I would say so. My entire body has changed in the last two years.

And you enjoy it because?
It is an incredibly meditative and empowering sport. It makes you so completely present. Other than taking yoga for almost 20 years, I was never really an athletic person. I used to be scared of heights, and rock climbing breaks all fear barriers. I love being in nature. Climbing is just you and nature, no cell phone reception, on a wall, with your two hands and your two feet. It doesn’t matter what is going on because it is just you and the rock. You have to think and control yourself and just forget about everything except the present and what to do next. It’s healing. In today’s world of chaos, many people are gravitating towards rock climbing. I push myself in a physical and mental way that I have never done before because there is a lot of fear management when you’re high up on a cliff and don’t want to fall.

You are afraid of heights, and you rock climb?
I still have a fear of heights, but it is awesome to be in a place where you just have to forget your fears.

Do you meditate?
I used to. Not so much anymore. I feel like climbing is meditating, especially when you’re on a big mountain all by yourself, waiting for your partner, because you’re always about a hundred feet apart.

Have you ever free soloed?
No, I am not interested in free soloing. That’s like playing with death. Rock climbing itself is empowering to me.

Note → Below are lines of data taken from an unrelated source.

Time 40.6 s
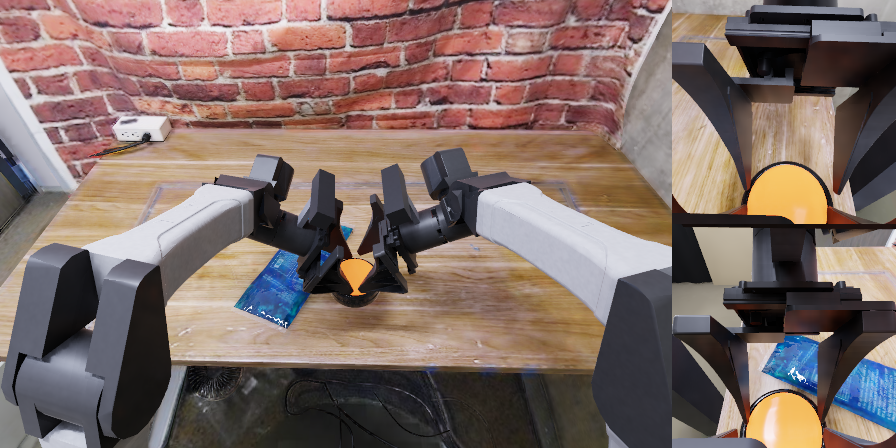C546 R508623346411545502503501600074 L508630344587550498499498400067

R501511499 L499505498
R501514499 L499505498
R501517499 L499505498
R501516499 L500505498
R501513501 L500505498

I was passionate about this book and all the people I’ve met while publishing it. Sharing and giving back to the community was amazing. People who rock climb are a very special tribe. We gravitate towards the same thing, and like family, we have something in common.

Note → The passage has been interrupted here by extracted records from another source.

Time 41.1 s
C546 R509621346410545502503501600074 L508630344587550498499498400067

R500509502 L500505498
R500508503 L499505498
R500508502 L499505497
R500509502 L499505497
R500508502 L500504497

What does work as an editor at Rizzoli entail?
My work at any given point really depends on the project . . . if I have to look at proofs, meet with the publisher or have meetings. My projects dictate my work. I have four books transmitting to print right now. I have four transmitting for spring and four starting for the fall. While some are literally finishing and I need to just oversee proofs, others are developing. And some projects I am creating new.

How do you interface with the publisher, Charles Miers, who heads editorial?
Sometimes, Charles will find a project, or someone will bring him a project, and he might ask me to edit it because he feels I would be the right editor for the book. When it is my own idea, like the rock-climbing book, I pitch the project to Charles, and then I work to make the entire book happen. The Kim Gordon book was also my idea. I’m an acquisition editor meaning I acquire titles. Charles brings some titles to me, and people often contact me directly with book ideas.

Does God exist?
I believe in more of a Buddhist approach to God. I feel like we are all God, or God is around us, and the sun is God.

What is your purpose?
That’s a really hard one. I hope to be able to give something back to this world, not in a charity way, but through kindness towards a person, or growing a flower so that the bees can be happy or creating something that people can feel inspired by. I don’t know.